The general structure of described adjacent halo acetophenone is: in formula: R is-H ,-CH ₃,-OCH ₃,-NO ₃,-C ₂h ₃,-C ₃h ₇,-C ₄h ₉, Cl, Br, I or Aryl-, described Aryl-is described R is in 1,2,3,4 any position; X is selected from Cl, Br or I;

The general structure of described benzylalcohol is: in formula: R ₁for-H ,-CH ₃,-OCH ₃,-NO ₃,-C ₂h ₃,-C ₃h ₇,-C ₄h ₉, Cl, Br, I or Aryl-, described Aryl-is described R ₁in 1 ', 2 ', 3 ' any position.

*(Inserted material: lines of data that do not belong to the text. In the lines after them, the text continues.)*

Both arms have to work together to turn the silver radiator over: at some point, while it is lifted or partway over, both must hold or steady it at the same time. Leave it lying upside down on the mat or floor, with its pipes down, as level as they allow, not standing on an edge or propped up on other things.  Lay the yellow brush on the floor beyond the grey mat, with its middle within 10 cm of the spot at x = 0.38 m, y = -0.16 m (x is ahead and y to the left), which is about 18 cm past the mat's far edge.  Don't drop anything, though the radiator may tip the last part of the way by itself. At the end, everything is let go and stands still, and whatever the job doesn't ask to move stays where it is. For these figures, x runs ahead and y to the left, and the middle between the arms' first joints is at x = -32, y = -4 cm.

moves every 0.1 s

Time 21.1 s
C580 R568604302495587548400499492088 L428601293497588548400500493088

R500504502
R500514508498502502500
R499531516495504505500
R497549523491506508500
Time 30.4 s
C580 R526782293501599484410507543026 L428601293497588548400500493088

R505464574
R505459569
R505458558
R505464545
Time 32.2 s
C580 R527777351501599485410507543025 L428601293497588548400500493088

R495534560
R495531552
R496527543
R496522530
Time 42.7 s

4. the application of the bis-cyclometallated compound of heteronuclear ruthenium palladium according to claim 3, it is characterized in that: the step that indenes ring benzyl position substitutive derivative is prepared in the adjacent halo acetophenone of described heteronuclear ruthenium palladium bis-cyclometallated compound catalysis and the synthesis of benzylalcohol linked reaction is as follows: be the bis-cyclometallated compound of heteronuclear ruthenium palladium according to mol ratio: adjacent halo acetophenone: benzylalcohol: alkaline matter B=(0.05 ~ 0.1): 1:(1 ~ 3): (1 ~ 6) is got each material and is joined in solvent B, it is 80 ~ 120 DEG C in temperature, heating reflux reaction 12 ~ 48 hours under protection of inert gas, react complete and be down to room temperature, add and urge agent of going out to urge reaction of going out, be separated, concentrated, purifying, namely indenes ring benzyl position substitutive derivative is obtained after drying,

Described alkaline matter B is sodium carbonate, salt of wormwood, sodium phosphate, potassiumphosphate, sodium hydroxide, potassium hydroxide or triethylamine, and described solvent B is ethanol, propyl alcohol, Virahol, dioxane, benzene, toluene, tetrahydrofuran (THF) or DMF.